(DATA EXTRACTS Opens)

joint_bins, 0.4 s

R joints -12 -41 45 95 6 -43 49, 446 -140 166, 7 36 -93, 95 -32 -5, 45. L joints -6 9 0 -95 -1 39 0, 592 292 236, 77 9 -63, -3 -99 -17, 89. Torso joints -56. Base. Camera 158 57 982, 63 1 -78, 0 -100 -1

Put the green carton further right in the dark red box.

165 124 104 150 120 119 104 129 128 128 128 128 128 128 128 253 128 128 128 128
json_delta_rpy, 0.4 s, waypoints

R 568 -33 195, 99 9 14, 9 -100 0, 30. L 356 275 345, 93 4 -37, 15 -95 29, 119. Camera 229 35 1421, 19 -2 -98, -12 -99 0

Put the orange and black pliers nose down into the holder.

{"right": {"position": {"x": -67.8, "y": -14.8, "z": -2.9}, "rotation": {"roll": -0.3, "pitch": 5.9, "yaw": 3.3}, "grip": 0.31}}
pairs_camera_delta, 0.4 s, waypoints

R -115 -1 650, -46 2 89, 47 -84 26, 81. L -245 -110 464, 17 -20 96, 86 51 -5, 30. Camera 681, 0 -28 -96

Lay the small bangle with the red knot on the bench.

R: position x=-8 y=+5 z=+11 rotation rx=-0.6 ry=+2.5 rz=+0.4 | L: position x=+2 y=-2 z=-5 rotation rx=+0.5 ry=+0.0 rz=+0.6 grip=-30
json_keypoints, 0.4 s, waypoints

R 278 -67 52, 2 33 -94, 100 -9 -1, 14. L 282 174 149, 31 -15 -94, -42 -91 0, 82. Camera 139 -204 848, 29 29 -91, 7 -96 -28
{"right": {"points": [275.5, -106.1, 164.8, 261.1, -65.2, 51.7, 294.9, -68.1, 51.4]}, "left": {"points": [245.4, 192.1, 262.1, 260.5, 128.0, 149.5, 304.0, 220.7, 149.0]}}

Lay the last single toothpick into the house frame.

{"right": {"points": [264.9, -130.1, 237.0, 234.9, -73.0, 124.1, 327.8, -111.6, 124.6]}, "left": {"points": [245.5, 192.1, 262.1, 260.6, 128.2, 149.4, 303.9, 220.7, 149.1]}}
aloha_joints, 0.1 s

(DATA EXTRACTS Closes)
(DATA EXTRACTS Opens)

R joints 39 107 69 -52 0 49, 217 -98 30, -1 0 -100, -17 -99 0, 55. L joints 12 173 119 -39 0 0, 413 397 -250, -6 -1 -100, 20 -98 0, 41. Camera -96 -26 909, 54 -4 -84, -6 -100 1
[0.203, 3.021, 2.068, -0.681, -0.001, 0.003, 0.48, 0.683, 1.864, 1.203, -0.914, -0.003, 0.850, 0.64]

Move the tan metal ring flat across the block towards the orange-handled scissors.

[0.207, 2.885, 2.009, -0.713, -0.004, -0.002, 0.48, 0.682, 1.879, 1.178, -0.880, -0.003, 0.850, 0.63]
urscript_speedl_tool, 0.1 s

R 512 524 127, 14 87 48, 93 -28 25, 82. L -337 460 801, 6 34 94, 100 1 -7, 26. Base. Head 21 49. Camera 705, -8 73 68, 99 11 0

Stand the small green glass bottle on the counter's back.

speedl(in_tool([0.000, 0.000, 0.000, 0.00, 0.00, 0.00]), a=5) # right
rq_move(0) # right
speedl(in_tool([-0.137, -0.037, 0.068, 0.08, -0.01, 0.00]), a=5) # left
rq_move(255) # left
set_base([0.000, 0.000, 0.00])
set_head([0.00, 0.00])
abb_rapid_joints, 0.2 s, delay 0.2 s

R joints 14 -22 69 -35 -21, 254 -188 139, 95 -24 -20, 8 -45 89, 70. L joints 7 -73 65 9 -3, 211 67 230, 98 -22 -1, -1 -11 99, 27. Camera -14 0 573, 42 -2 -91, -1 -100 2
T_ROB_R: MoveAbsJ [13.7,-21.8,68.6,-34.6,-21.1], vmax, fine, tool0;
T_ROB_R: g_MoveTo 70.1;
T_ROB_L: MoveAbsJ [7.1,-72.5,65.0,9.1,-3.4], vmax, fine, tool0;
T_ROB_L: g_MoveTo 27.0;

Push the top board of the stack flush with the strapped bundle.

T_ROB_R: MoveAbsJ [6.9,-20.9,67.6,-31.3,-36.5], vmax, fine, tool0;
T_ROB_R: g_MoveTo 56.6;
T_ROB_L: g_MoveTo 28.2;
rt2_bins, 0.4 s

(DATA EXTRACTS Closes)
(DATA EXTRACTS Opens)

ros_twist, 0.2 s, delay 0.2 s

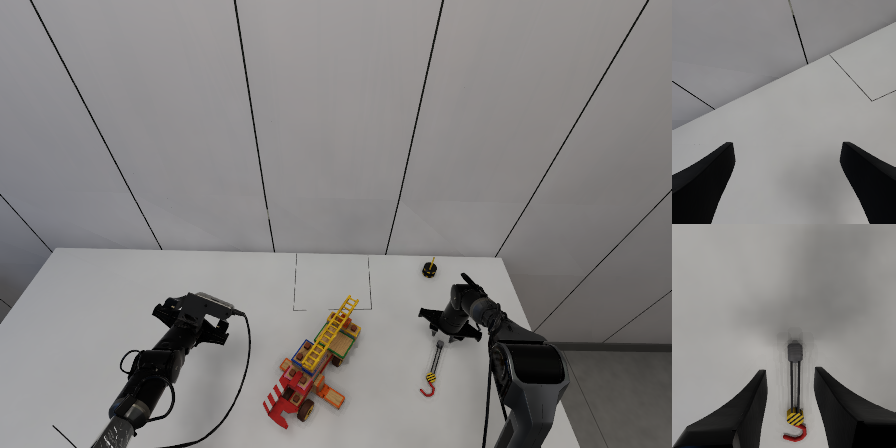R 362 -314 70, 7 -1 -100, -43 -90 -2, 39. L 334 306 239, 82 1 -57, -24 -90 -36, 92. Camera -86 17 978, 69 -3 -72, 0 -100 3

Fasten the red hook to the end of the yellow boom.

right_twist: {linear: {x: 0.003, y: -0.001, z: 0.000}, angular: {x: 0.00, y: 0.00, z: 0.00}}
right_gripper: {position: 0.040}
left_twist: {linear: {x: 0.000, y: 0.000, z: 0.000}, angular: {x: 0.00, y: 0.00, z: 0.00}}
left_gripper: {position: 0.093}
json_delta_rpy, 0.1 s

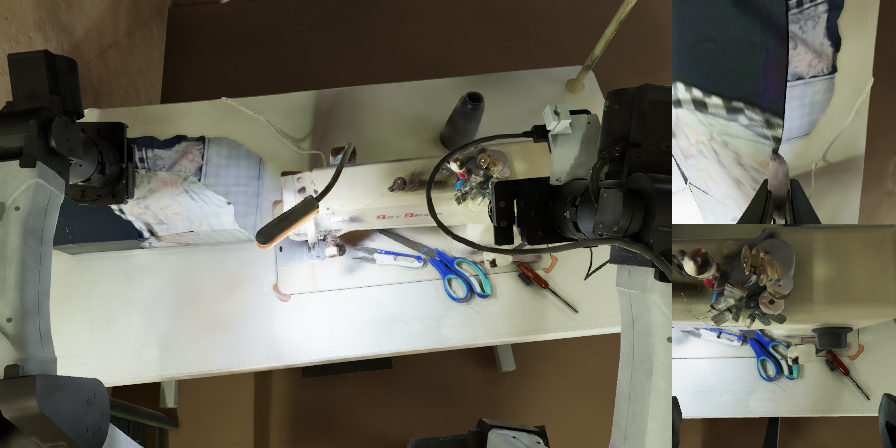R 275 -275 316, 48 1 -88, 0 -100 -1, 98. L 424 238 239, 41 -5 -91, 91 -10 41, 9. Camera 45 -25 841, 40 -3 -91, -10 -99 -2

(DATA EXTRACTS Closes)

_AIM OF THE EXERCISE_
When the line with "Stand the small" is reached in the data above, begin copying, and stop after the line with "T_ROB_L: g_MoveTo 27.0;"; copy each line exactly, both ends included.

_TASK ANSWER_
Stand the small green glass bottle on the counter's back.

speedl(in_tool([0.000, 0.000, 0.000, 0.00, 0.00, 0.00]), a=5) # right
rq_move(0) # right
speedl(in_tool([-0.137, -0.037, 0.068, 0.08, -0.01, 0.00]), a=5) # left
rq_move(255) # left
set_base([0.000, 0.000, 0.00])
set_head([0.00, 0.00])
abb_rapid_joints, 0.2 s, delay 0.2 s

R joints 14 -22 69 -35 -21, 254 -188 139, 95 -24 -20, 8 -45 89, 70. L joints 7 -73 65 9 -3, 211 67 230, 98 -22 -1, -1 -11 99, 27. Camera -14 0 573, 42 -2 -91, -1 -100 2
T_ROB_R: MoveAbsJ [13.7,-21.8,68.6,-34.6,-21.1], vmax, fine, tool0;
T_ROB_R: g_MoveTo 70.1;
T_ROB_L: MoveAbsJ [7.1,-72.5,65.0,9.1,-3.4], vmax, fine, tool0;
T_ROB_L: g_MoveTo 27.0;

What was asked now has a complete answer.